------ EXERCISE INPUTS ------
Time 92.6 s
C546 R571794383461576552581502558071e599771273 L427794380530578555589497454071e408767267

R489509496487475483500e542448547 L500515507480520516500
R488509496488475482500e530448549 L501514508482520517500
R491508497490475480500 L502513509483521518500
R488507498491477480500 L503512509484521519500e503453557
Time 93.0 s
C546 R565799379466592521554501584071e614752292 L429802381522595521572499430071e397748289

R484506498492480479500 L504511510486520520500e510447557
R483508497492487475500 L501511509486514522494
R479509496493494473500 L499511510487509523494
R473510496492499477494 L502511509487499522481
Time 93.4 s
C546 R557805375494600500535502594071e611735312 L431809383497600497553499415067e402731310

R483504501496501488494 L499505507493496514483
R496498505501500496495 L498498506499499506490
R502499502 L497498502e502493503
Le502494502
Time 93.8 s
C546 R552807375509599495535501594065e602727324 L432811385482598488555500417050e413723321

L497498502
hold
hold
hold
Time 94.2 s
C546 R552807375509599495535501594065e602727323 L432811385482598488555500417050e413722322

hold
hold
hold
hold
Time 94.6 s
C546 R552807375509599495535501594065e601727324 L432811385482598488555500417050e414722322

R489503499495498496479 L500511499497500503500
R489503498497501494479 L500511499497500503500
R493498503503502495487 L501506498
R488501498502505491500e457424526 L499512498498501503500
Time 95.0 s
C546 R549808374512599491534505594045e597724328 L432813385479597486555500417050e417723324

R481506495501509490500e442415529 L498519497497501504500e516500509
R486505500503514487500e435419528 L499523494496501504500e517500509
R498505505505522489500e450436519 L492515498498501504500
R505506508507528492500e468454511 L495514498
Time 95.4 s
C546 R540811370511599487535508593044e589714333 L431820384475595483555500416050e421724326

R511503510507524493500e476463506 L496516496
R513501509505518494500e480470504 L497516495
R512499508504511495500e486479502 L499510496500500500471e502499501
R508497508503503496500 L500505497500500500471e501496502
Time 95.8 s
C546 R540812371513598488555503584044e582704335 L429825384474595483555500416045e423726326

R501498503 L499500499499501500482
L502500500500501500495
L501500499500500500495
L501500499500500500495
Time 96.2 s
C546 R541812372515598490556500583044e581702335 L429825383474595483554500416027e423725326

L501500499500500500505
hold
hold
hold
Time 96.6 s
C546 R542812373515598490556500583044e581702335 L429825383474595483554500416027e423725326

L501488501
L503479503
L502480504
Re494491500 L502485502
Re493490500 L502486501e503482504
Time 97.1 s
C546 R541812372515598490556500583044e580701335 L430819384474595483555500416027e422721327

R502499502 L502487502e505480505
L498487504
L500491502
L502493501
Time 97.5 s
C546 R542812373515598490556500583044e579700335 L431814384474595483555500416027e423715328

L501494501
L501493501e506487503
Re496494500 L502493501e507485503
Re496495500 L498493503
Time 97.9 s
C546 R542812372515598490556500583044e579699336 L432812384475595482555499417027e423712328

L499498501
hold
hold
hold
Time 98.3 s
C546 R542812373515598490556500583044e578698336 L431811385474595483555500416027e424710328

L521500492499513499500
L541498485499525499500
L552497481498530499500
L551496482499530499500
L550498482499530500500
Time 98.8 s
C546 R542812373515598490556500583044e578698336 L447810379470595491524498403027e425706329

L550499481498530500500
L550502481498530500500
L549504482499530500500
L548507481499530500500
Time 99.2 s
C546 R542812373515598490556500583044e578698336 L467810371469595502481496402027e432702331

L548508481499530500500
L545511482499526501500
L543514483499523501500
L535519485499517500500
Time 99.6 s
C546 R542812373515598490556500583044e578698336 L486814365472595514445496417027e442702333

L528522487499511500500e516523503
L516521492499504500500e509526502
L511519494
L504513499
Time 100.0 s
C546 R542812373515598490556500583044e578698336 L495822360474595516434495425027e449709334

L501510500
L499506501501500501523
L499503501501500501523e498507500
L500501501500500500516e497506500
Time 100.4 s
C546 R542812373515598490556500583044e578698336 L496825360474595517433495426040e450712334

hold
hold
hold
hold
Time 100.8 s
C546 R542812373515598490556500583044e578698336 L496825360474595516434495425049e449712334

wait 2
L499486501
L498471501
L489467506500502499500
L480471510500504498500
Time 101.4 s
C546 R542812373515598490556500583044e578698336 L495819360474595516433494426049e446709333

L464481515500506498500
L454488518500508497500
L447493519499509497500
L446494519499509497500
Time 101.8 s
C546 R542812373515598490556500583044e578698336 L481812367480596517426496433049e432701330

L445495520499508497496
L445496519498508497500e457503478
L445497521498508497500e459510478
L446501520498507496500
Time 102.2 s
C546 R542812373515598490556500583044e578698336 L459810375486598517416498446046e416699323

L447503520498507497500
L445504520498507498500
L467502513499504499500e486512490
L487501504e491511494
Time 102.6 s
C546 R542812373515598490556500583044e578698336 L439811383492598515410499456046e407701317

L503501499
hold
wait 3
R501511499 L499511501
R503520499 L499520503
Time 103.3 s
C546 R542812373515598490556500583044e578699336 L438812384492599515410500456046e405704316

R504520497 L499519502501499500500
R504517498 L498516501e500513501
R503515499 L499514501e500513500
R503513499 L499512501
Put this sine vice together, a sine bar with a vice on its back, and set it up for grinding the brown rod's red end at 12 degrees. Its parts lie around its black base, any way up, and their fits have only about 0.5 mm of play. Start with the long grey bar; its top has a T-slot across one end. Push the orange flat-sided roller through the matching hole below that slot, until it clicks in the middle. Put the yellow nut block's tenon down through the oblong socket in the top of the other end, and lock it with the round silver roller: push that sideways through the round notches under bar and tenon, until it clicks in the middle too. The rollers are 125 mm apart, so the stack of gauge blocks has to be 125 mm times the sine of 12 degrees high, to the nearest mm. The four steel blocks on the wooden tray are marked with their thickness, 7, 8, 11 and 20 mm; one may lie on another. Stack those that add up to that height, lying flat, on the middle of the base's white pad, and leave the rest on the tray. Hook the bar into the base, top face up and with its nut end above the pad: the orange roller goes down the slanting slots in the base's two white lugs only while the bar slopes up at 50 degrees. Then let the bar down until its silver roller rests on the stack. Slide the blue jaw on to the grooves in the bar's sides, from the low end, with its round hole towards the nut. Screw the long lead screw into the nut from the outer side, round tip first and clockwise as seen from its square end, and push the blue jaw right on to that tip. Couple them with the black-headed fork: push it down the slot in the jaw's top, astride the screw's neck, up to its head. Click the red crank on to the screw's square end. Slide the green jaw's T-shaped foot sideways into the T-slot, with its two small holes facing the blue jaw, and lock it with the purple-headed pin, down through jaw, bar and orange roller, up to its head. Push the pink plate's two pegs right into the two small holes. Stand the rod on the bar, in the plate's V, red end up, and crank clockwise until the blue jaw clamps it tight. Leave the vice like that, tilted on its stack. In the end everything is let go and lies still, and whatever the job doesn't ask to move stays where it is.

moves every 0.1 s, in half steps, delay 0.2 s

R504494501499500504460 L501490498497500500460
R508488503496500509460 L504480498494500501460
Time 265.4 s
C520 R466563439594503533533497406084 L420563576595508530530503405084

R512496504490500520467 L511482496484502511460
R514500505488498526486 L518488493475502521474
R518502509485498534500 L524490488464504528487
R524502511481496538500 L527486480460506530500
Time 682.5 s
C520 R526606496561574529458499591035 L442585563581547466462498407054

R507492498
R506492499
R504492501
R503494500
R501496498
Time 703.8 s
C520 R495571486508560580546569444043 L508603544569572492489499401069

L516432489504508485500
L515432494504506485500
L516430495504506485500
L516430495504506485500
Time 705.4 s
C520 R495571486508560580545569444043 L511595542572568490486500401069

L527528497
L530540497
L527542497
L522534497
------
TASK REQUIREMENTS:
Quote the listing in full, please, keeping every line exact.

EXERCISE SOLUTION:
Time 92.6 s
C546 R571794383461576552581502558071e599771273 L427794380530578555589497454071e408767267

R489509496487475483500e542448547 L500515507480520516500
R488509496488475482500e530448549 L501514508482520517500
R491508497490475480500 L502513509483521518500
R488507498491477480500 L503512509484521519500e503453557
Time 93.0 s
C546 R565799379466592521554501584071e614752292 L429802381522595521572499430071e397748289

R484506498492480479500 L504511510486520520500e510447557
R483508497492487475500 L501511509486514522494
R479509496493494473500 L499511510487509523494
R473510496492499477494 L502511509487499522481
Time 93.4 s
C546 R557805375494600500535502594071e611735312 L431809383497600497553499415067e402731310

R483504501496501488494 L499505507493496514483
R496498505501500496495 L498498506499499506490
R502499502 L497498502e502493503
Le502494502
Time 93.8 s
C546 R552807375509599495535501594065e602727324 L432811385482598488555500417050e413723321

L497498502
hold
hold
hold
Time 94.2 s
C546 R552807375509599495535501594065e602727323 L432811385482598488555500417050e413722322

hold
hold
hold
hold
Time 94.6 s
C546 R552807375509599495535501594065e601727324 L432811385482598488555500417050e414722322

R489503499495498496479 L500511499497500503500
R489503498497501494479 L500511499497500503500
R493498503503502495487 L501506498
R488501498502505491500e457424526 L499512498498501503500
Time 95.0 s
C546 R549808374512599491534505594045e597724328 L432813385479597486555500417050e417723324

R481506495501509490500e442415529 L498519497497501504500e516500509
R486505500503514487500e435419528 L499523494496501504500e517500509
R498505505505522489500e450436519 L492515498498501504500
R505506508507528492500e468454511 L495514498
Time 95.4 s
C546 R540811370511599487535508593044e589714333 L431820384475595483555500416050e421724326

R511503510507524493500e476463506 L496516496
R513501509505518494500e480470504 L497516495
R512499508504511495500e486479502 L499510496500500500471e502499501
R508497508503503496500 L500505497500500500471e501496502
Time 95.8 s
C546 R540812371513598488555503584044e582704335 L429825384474595483555500416045e423726326

R501498503 L499500499499501500482
L502500500500501500495
L501500499500500500495
L501500499500500500495
Time 96.2 s
C546 R541812372515598490556500583044e581702335 L429825383474595483554500416027e423725326

L501500499500500500505
hold
hold
hold
Time 96.6 s
C546 R542812373515598490556500583044e581702335 L429825383474595483554500416027e423725326

L501488501
L503479503
L502480504
Re494491500 L502485502
Re493490500 L502486501e503482504
Time 97.1 s
C546 R541812372515598490556500583044e580701335 L430819384474595483555500416027e422721327

R502499502 L502487502e505480505
L498487504
L500491502
L502493501
Time 97.5 s
C546 R542812373515598490556500583044e579700335 L431814384474595483555500416027e423715328

L501494501
L501493501e506487503
Re496494500 L502493501e507485503
Re496495500 L498493503
Time 97.9 s
C546 R542812372515598490556500583044e579699336 L432812384475595482555499417027e423712328

L499498501
hold
hold
hold
Time 98.3 s
C546 R542812373515598490556500583044e578698336 L431811385474595483555500416027e424710328

L521500492499513499500
L541498485499525499500
L552497481498530499500
L551496482499530499500
L550498482499530500500
Time 98.8 s
C546 R542812373515598490556500583044e578698336 L447810379470595491524498403027e425706329

L550499481498530500500
L550502481498530500500
L549504482499530500500
L548507481499530500500
Time 99.2 s
C546 R542812373515598490556500583044e578698336 L467810371469595502481496402027e432702331

L548508481499530500500
L545511482499526501500
L543514483499523501500
L535519485499517500500
Time 99.6 s
C546 R542812373515598490556500583044e578698336 L486814365472595514445496417027e442702333

L528522487499511500500e516523503
L516521492499504500500e509526502
L511519494
L504513499
Time 100.0 s
C546 R542812373515598490556500583044e578698336 L495822360474595516434495425027e449709334

L501510500
L499506501501500501523
L499503501501500501523e498507500
L500501501500500500516e497506500
Time 100.4 s
C546 R542812373515598490556500583044e578698336 L496825360474595517433495426040e450712334

hold
hold
hold
hold
Time 100.8 s
C546 R542812373515598490556500583044e578698336 L496825360474595516434495425049e449712334

wait 2
L499486501
L498471501
L489467506500502499500
L480471510500504498500
Time 101.4 s
C546 R542812373515598490556500583044e578698336 L495819360474595516433494426049e446709333

L464481515500506498500
L454488518500508497500
L447493519499509497500
L446494519499509497500
Time 101.8 s
C546 R542812373515598490556500583044e578698336 L481812367480596517426496433049e432701330

L445495520499508497496
L445496519498508497500e457503478
L445497521498508497500e459510478
L446501520498507496500
Time 102.2 s
C546 R542812373515598490556500583044e578698336 L459810375486598517416498446046e416699323

L447503520498507497500
L445504520498507498500
L467502513499504499500e486512490
L487501504e491511494
Time 102.6 s
C546 R542812373515598490556500583044e578698336 L439811383492598515410499456046e407701317

L503501499
hold
wait 3
R501511499 L499511501
R503520499 L499520503
Time 103.3 s
C546 R542812373515598490556500583044e578699336 L438812384492599515410500456046e405704316

R504520497 L499519502501499500500
R504517498 L498516501e500513501
R503515499 L499514501e500513500
R503513499 L499512501
Put this sine vice together, a sine bar with a vice on its back, and set it up for grinding the brown rod's red end at 12 degrees. Its parts lie around its black base, any way up, and their fits have only about 0.5 mm of play. Start with the long grey bar; its top has a T-slot across one end. Push the orange flat-sided roller through the matching hole below that slot, until it clicks in the middle. Put the yellow nut block's tenon down through the oblong socket in the top of the other end, and lock it with the round silver roller: push that sideways through the round notches under bar and tenon, until it clicks in the middle too. The rollers are 125 mm apart, so the stack of gauge blocks has to be 125 mm times the sine of 12 degrees high, to the nearest mm. The four steel blocks on the wooden tray are marked with their thickness, 7, 8, 11 and 20 mm; one may lie on another. Stack those that add up to that height, lying flat, on the middle of the base's white pad, and leave the rest on the tray. Hook the bar into the base, top face up and with its nut end above the pad: the orange roller goes down the slanting slots in the base's two white lugs only while the bar slopes up at 50 degrees. Then let the bar down until its silver roller rests on the stack. Slide the blue jaw on to the grooves in the bar's sides, from the low end, with its round hole towards the nut. Screw the long lead screw into the nut from the outer side, round tip first and clockwise as seen from its square end, and push the blue jaw right on to that tip. Couple them with the black-headed fork: push it down the slot in the jaw's top, astride the screw's neck, up to its head. Click the red crank on to the screw's square end. Slide the green jaw's T-shaped foot sideways into the T-slot, with its two small holes facing the blue jaw, and lock it with the purple-headed pin, down through jaw, bar and orange roller, up to its head. Push the pink plate's two pegs right into the two small holes. Stand the rod on the bar, in the plate's V, red end up, and crank clockwise until the blue jaw clamps it tight. Leave the vice like that, tilted on its stack. In the end everything is let go and lies still, and whatever the job doesn't ask to move stays where it is.

moves every 0.1 s, in half steps, delay 0.2 s

R504494501499500504460 L501490498497500500460
R508488503496500509460 L504480498494500501460
Time 265.4 s
C520 R466563439594503533533497406084 L420563576595508530530503405084

R512496504490500520467 L511482496484502511460
R514500505488498526486 L518488493475502521474
R518502509485498534500 L524490488464504528487
R524502511481496538500 L527486480460506530500
Time 682.5 s
C520 R526606496561574529458499591035 L442585563581547466462498407054

R507492498
R506492499
R504492501
R503494500
R501496498
Time 703.8 s
C520 R495571486508560580546569444043 L508603544569572492489499401069

L516432489504508485500
L515432494504506485500
L516430495504506485500
L516430495504506485500
Time 705.4 s
C520 R495571486508560580545569444043 L511595542572568490486500401069

L527528497
L530540497
L527542497
L522534497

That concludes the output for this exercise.